Wilderness: Costal, Plymouth MA
Gear: Chocolate Lab
Location: 41.845898°, -70.536905°
Get There: Approximately 1 hour South of Boston’s harbor by car, by kayak…TBD. The park was low key when we were there. We parked at the overflow area, because we missed the main entrance, and followed some not so clearly marked trails to the main parking lot and trail head access. In general parking seems plentiful with the overflow lot off of directly off of 3A. Mass.gov offers some great additional information.
Log: The weekend had pushed into the 70’s which offered a nice respite to the previous weeks of teen temp lows. Not having seen the ocean since Fall and with the remains of the recent Nor’easter dwindling, we headed to the coast for an afternoon of hiking.
From the main parking lot there is only one trail you need to follow for beach access. After 5 minutes easy strolling through hardwoods and meandering hills you will start to see the beach and Cape Cod Bay peaking through the trees.
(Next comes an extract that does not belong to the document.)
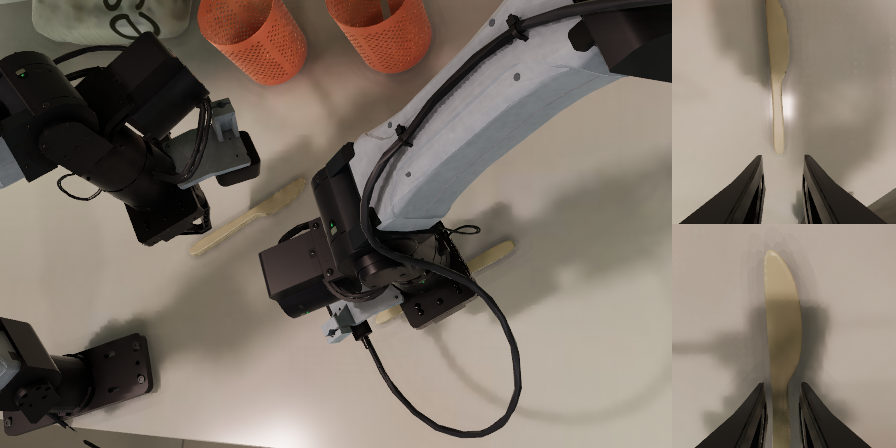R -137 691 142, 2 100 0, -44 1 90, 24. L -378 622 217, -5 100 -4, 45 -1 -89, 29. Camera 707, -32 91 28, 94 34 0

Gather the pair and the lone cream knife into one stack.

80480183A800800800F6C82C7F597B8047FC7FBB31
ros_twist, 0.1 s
Spring was in the air, but the Marshlands were still recovering from the recent snowpack. The 12″ cover of New England white gold had curiously left the uncanny resemblance of a hipster’s impeccably styled hair. Structured yet disheveled, it was both welcoming and disturbing. Marsh grass had never looked so good.
Within 15 minutes you clear the woods and meet the beach. A pebble sanded shoreline replaces the trail and Truffle shifts her excitement level to full throttle. The leash comes off, a tennis ball came out and we were now engaged in a perpetual game of catch as we headed South.
After continuous ball throwing and some intermittent walking, we made it to what appeared to be the main inlet to the salt marsh. The tide was on its way out, but with the water to high to cross we were forced to stop and enjoy the views of steep dunes and continuous beach stretching South.
Following the inlet West, you can choose to walk deep into the salt marsh. At this time of year the marsh grass was still short, making it easy to explore the estuary by foot. The water was clear and cold with the tides quick current resembling the flow of a narrow river.
The wind had picked up on this point, but the twisted pines offered a nice shelter. Walking through the middle of the barrier beach you gain enough altitude, ~5ft from sea level, for some fantastically open view of the shoreline. On the marsh side of the beach we came across a large permanent nesting structure, which offers up the best views of the park to its lucky resident.
Every year there is that weekend outdoors which reveals a gateway to Spring. This year bridging that gap was Ellisville Harbor. The perfect conflict, snowmelt runoff at a bathing suit (optional?) destination.